The novel, based on meticulous research, follows the odyssey of an 11th century Scottish protagonist, Robert Jeremy Cole, who wants to study medicine in the Middle East, where medical schools were reputed to be more advanced than those in Western Europe. Since Christians were barred from Islamic schools, Cole disguises himself as a Jew.

The book’s success, even abroad, was a fluke. Just before the publication date, Gordon’s editor at Simon & Schuster left and his agent retired. But Karl H. Blessing, who worked for Droemer Knaur, a German publisher, was captivated by the book and invested heavily in promoting it.

“While Gordon has been published in 38 countries, Spain and Germany, where he is most popular, are two countries that grapple with a history of antisemitism,” Andrew Silverstein wrote in the Forward this year. “While not all of Gordon’s eight books have Jewish themes, most do, and his Jewishness is well known, which may play a role in his popularity in these two countries.”




Gordon won Spain’s Silver Basque Prize twice for bestselling book, in 1992 and 1995. His novels were also popular in Italy and Brazil.

His last novel, “The Winemaker,” a story of factions dueling for the Spanish throne at the end of the 19th century, was published in 2012.

Gordon's “Shaman” won the James Fenimore Cooper Prize from the Society of American Historians as the best historical novel of 1991 and 1992. Peter Blauner praised it in The New York Times Book Review, writing that Gordon “throws in all the twists and turns readers expect in a historical drama, but he takes the corners with a measured sense of pace and irony.” It was a bestseller only in Europe, however.

Gordon was born Nov. 11, 1926, in Worcester, Massachusetts, to Robert Gordon, a pawnbroker who had immigrated from Russia, and Rose (Melnikoff) Gordon, a sales representative.

He served in the Army during World War II, but the war ended before he was scheduled to be shipped to the Pacific.
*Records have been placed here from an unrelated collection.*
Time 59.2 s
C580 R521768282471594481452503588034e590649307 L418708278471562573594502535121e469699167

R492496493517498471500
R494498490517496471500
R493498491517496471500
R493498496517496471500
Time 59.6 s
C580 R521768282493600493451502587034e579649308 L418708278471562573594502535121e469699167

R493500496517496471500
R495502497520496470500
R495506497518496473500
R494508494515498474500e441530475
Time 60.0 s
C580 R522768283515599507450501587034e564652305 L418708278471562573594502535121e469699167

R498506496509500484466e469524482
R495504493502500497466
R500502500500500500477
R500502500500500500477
He enrolled in Boston University on the GI Bill, his parents hoping he would study to become a doctor. But he lasted one semester in a pre-med course before switching his major to journalism.

“Ever since childhood I had nursed two ambitions of my own,” Gordon wrote on his website. “I wanted to be a newspaperman, and I yearned to write the kind of novels that made me love books.”
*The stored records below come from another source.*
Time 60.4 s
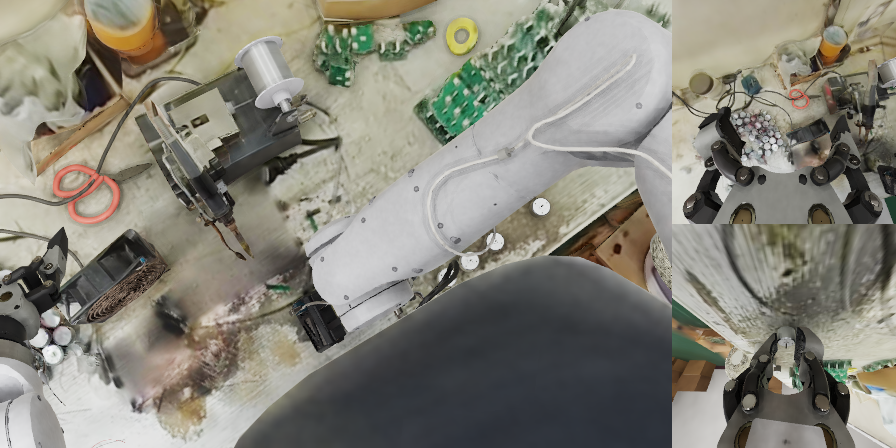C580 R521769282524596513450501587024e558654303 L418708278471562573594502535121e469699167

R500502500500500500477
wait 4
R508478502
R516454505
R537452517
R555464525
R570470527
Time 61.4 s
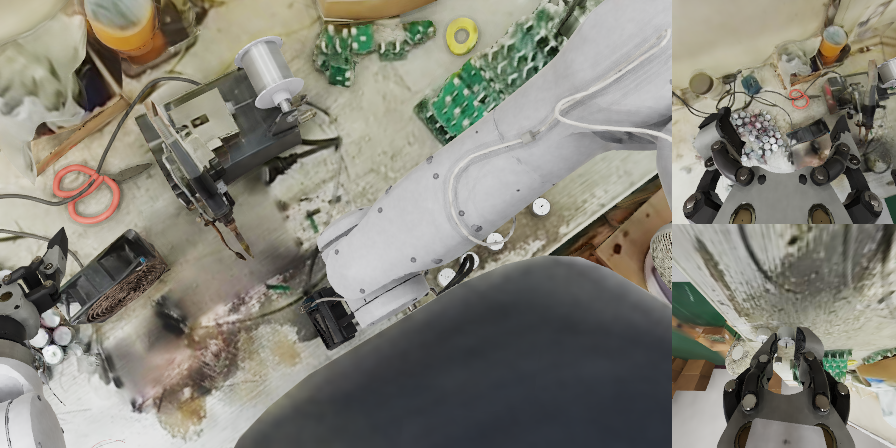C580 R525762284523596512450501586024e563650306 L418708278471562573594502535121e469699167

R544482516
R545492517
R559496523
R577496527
He earned a Bachelor of Science degree in journalism in 1950, then remained at the university to earn a master’s in English and creative writing the next year. He moved to New York City and worked as an editor for Avon Publishing and then at a picture magazine named Focus.
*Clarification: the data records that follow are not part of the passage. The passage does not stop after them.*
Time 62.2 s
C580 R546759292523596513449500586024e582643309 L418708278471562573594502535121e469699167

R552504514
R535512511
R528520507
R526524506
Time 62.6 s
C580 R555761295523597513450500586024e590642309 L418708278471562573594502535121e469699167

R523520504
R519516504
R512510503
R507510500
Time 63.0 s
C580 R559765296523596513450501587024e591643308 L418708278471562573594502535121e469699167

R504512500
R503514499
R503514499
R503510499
He married Lorraine Seay, who was a student at Clark University when they met in Boston. In addition to his wife and son, he is survived by two daughters, Lise Gordon (who worked with him on the screenplay for “The Physician”) and Jamie Beth Gordon; and four grandchildren. A sister and brother died before him.

After several years, the couple returned to Massachusetts, where Gordon worked for the Worcester Telegram. He was then named science editor of the Boston Herald after writing articles, on his own initiative, about medical breakthroughs. He began working on “The Rabbi” in his spare time while editing a medical journal when his agent said a publisher had agreed to a modest advance for “The Rabbi.”

He wrote his second novel, “The Death Committee,” about three young doctors at a Boston hospital, while editing another publication, the Journal of Human Stress. (“The Death Committee” was also a Times bestseller, although just briefly.) He gave up editing in 1975 and began his third novel, “The Jerusalem Diamond.”

For years he wrote from a farmhouse in Ashfield, Massachusetts, in the Berkshires, until moving back to Boston in 1995.

“Each morning I go to my computer in anticipation of the emails I receive from readers in many countries,” Gordon wrote on his website. “I am grateful to every reader, for enabling me to spend my life as a scribbler of tales.”